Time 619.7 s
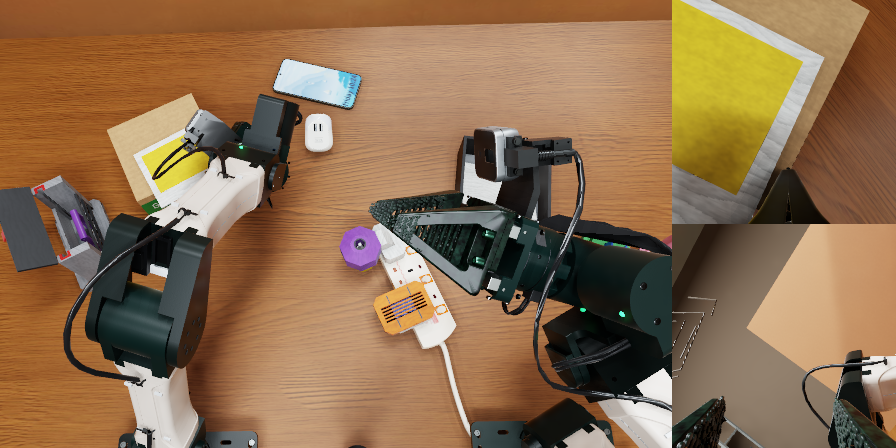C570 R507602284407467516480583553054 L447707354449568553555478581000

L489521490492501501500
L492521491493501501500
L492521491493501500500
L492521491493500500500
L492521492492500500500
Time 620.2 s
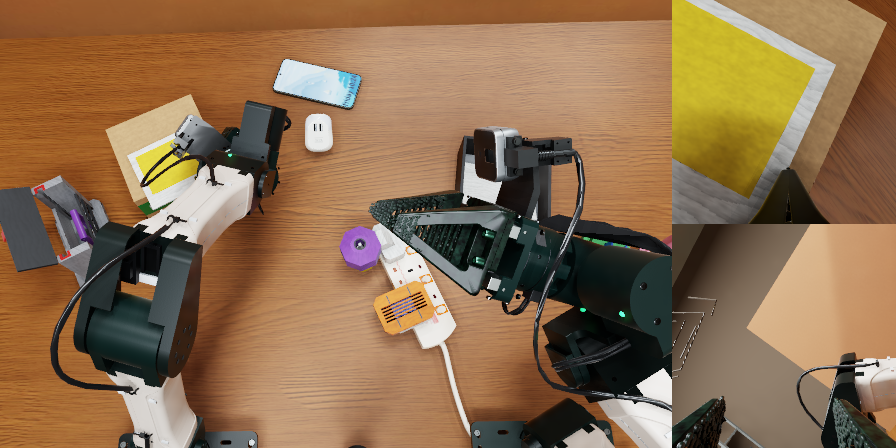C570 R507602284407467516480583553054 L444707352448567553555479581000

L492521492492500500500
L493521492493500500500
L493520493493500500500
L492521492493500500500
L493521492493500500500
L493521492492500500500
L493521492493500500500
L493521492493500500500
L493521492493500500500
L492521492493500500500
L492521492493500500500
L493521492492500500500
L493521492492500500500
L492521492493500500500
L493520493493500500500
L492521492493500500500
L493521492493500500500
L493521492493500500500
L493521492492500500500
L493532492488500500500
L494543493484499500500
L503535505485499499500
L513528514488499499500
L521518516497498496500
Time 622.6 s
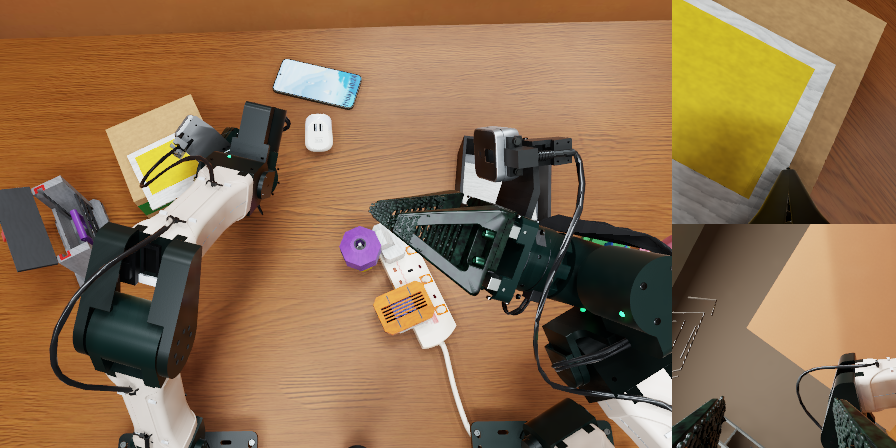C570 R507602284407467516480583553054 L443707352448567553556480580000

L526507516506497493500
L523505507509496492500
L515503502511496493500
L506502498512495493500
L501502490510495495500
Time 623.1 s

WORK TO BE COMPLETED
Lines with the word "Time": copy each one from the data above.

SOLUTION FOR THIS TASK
Time 619.7 s
Time 620.2 s
Time 622.6 s
Time 623.1 s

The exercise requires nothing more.